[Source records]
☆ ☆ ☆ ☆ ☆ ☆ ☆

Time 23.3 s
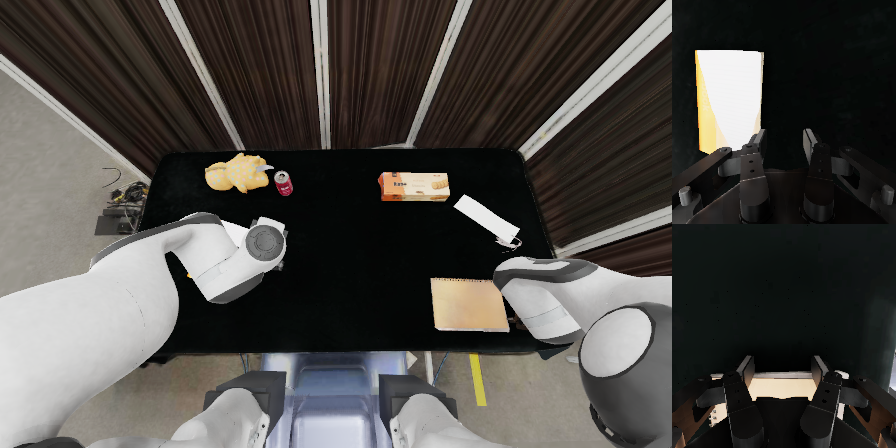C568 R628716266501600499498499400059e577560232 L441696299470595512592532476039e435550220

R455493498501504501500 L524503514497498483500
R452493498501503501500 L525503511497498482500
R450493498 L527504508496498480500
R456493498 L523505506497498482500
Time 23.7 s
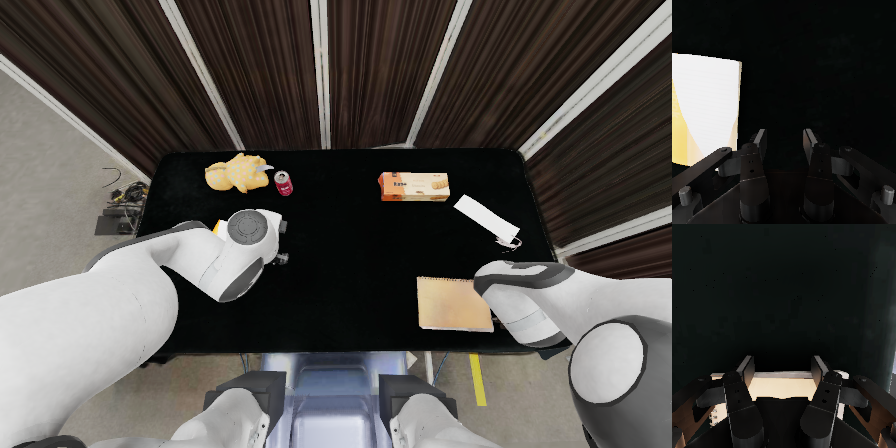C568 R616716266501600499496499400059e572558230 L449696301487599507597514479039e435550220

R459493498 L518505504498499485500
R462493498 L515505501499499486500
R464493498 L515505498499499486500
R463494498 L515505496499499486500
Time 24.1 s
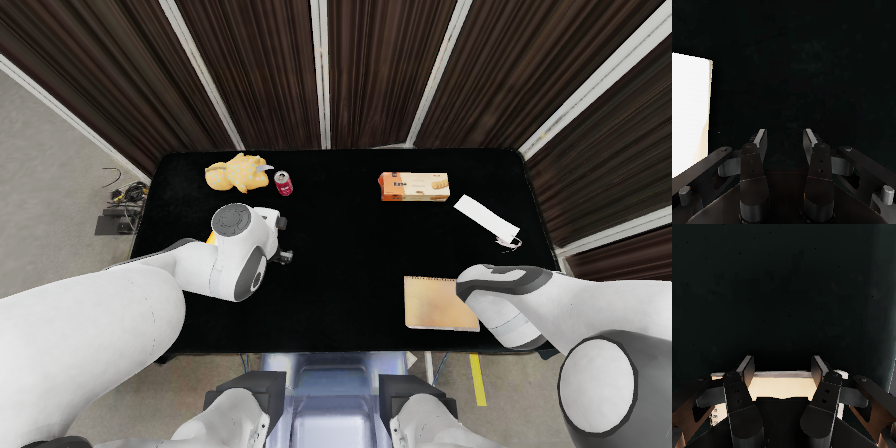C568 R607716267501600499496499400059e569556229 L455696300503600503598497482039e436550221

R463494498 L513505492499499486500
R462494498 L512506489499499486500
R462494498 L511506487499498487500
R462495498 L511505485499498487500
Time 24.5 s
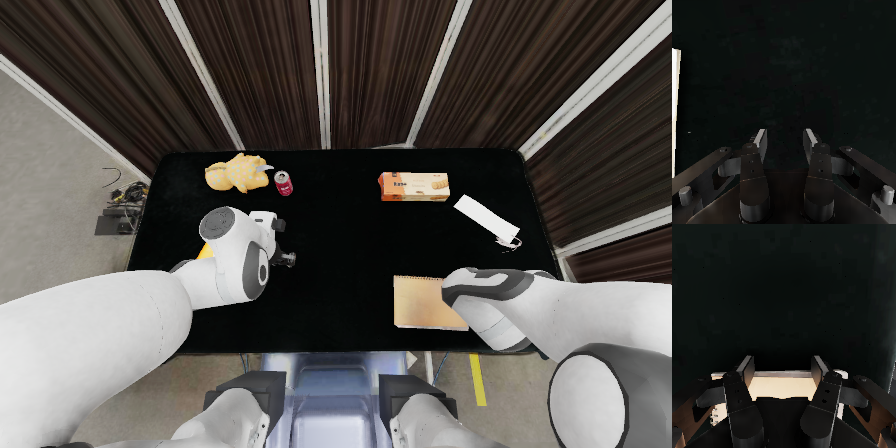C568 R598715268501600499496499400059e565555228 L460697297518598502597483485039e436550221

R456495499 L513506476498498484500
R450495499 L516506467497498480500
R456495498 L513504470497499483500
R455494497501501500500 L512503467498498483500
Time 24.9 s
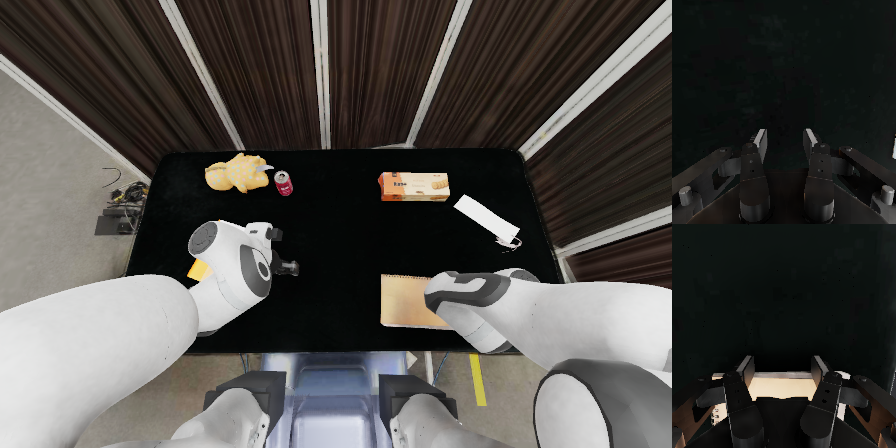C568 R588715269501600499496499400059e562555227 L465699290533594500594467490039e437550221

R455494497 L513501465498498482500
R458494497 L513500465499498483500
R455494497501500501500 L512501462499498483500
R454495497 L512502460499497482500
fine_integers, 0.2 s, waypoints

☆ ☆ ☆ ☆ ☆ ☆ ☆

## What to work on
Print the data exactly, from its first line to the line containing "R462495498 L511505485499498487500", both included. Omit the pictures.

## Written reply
Time 23.3 s
C568 R628716266501600499498499400059e577560232 L441696299470595512592532476039e435550220

R455493498501504501500 L524503514497498483500
R452493498501503501500 L525503511497498482500
R450493498 L527504508496498480500
R456493498 L523505506497498482500
Time 23.7 s
C568 R616716266501600499496499400059e572558230 L449696301487599507597514479039e435550220

R459493498 L518505504498499485500
R462493498 L515505501499499486500
R464493498 L515505498499499486500
R463494498 L515505496499499486500
Time 24.1 s
C568 R607716267501600499496499400059e569556229 L455696300503600503598497482039e436550221

R463494498 L513505492499499486500
R462494498 L512506489499499486500
R462494498 L511506487499498487500
R462495498 L511505485499498487500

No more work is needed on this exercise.